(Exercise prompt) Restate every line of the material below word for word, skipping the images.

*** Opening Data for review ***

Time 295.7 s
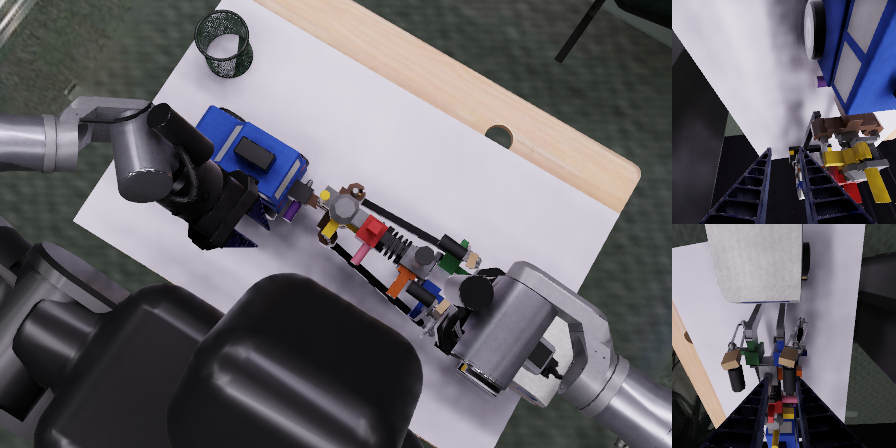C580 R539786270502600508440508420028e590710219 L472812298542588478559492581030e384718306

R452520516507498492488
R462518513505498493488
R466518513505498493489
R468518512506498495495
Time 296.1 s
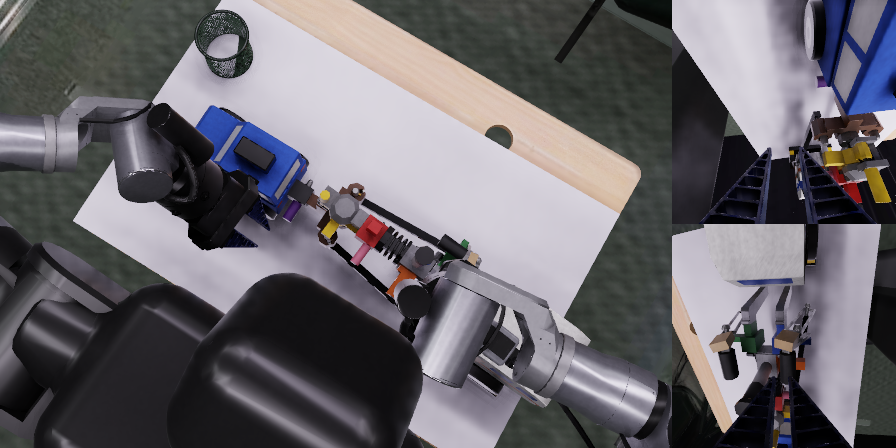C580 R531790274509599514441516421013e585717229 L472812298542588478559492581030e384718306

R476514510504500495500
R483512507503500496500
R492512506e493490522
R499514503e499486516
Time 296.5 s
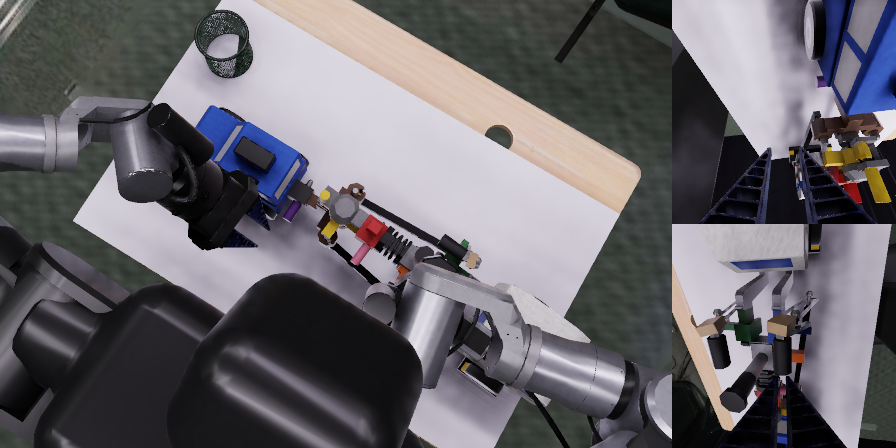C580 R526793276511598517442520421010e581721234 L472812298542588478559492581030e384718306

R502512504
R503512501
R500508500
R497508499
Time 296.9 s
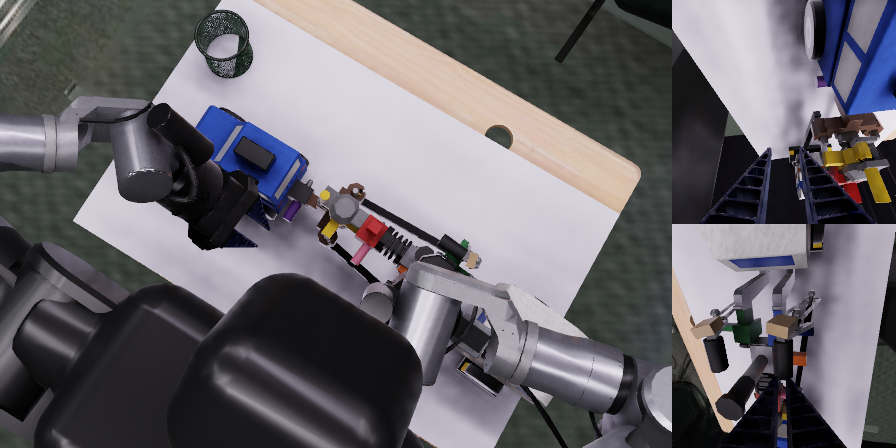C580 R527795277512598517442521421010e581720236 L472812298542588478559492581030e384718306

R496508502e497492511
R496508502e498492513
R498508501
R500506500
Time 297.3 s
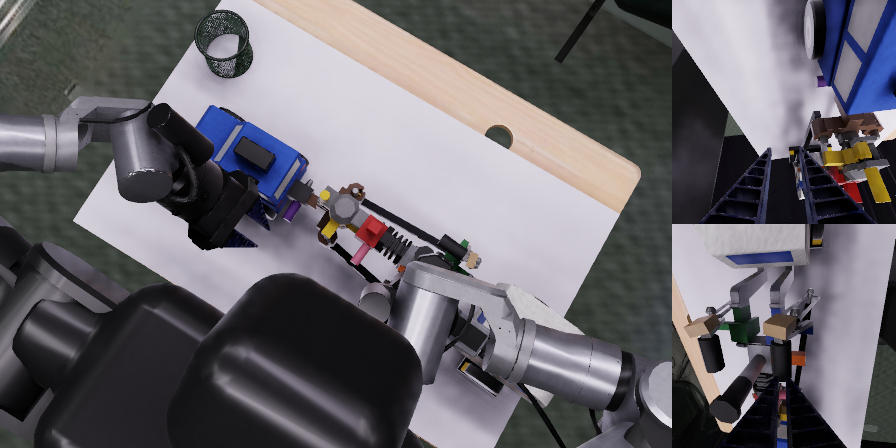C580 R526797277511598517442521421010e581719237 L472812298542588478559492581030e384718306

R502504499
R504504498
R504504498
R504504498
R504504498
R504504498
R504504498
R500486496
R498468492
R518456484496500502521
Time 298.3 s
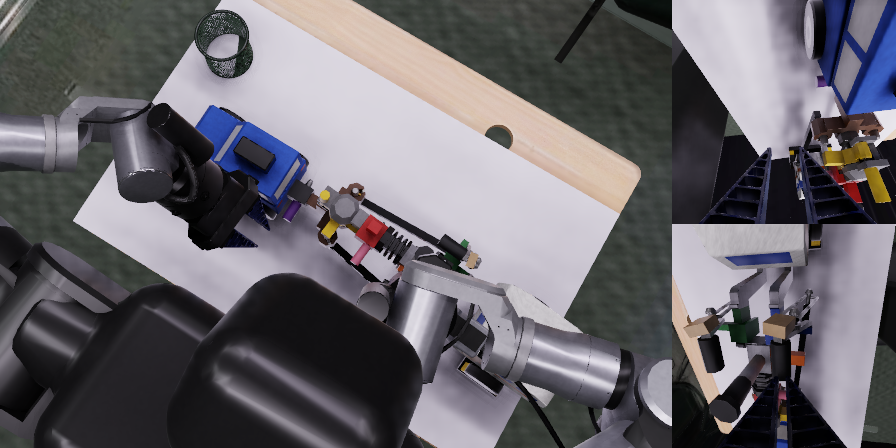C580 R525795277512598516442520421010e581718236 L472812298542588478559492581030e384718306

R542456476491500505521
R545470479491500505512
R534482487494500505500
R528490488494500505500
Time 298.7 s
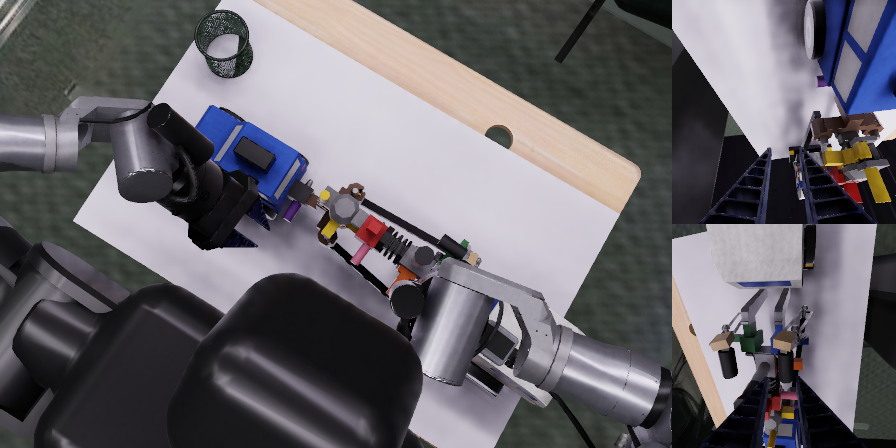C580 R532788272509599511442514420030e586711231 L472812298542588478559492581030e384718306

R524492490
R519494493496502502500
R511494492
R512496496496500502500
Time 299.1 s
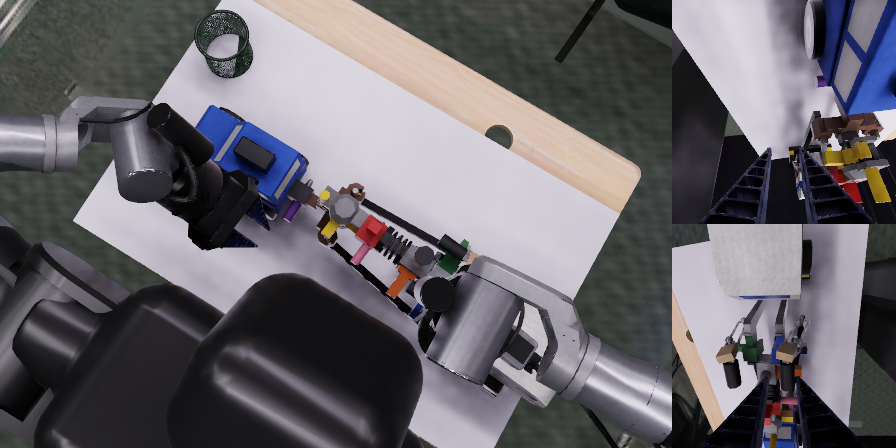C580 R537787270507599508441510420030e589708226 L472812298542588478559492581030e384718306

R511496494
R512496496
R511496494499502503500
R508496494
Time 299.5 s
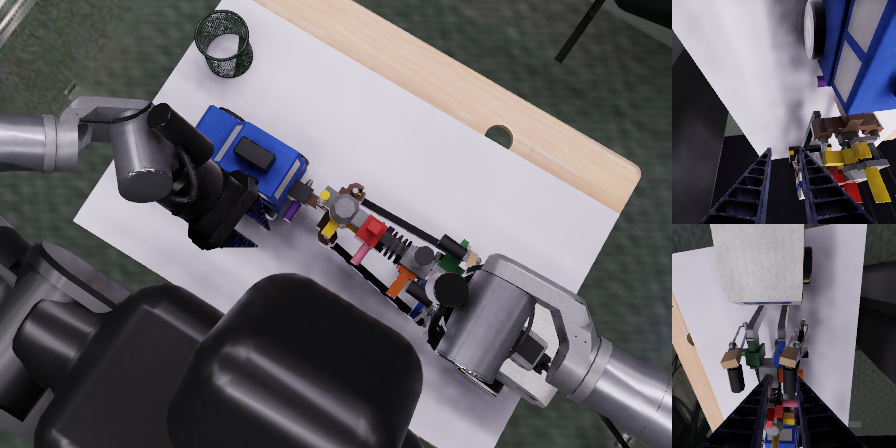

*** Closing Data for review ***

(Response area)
Time 295.7 s
C580 R539786270502600508440508420028e590710219 L472812298542588478559492581030e384718306

R452520516507498492488
R462518513505498493488
R466518513505498493489
R468518512506498495495
Time 296.1 s
C580 R531790274509599514441516421013e585717229 L472812298542588478559492581030e384718306

R476514510504500495500
R483512507503500496500
R492512506e493490522
R499514503e499486516
Time 296.5 s
C580 R526793276511598517442520421010e581721234 L472812298542588478559492581030e384718306

R502512504
R503512501
R500508500
R497508499
Time 296.9 s
C580 R527795277512598517442521421010e581720236 L472812298542588478559492581030e384718306

R496508502e497492511
R496508502e498492513
R498508501
R500506500
Time 297.3 s
C580 R526797277511598517442521421010e581719237 L472812298542588478559492581030e384718306

R502504499
R504504498
R504504498
R504504498
R504504498
R504504498
R504504498
R500486496
R498468492
R518456484496500502521
Time 298.3 s
C580 R525795277512598516442520421010e581718236 L472812298542588478559492581030e384718306

R542456476491500505521
R545470479491500505512
R534482487494500505500
R528490488494500505500
Time 298.7 s
C580 R532788272509599511442514420030e586711231 L472812298542588478559492581030e384718306

R524492490
R519494493496502502500
R511494492
R512496496496500502500
Time 299.1 s
C580 R537787270507599508441510420030e589708226 L472812298542588478559492581030e384718306

R511496494
R512496496
R511496494499502503500
R508496494
Time 299.5 s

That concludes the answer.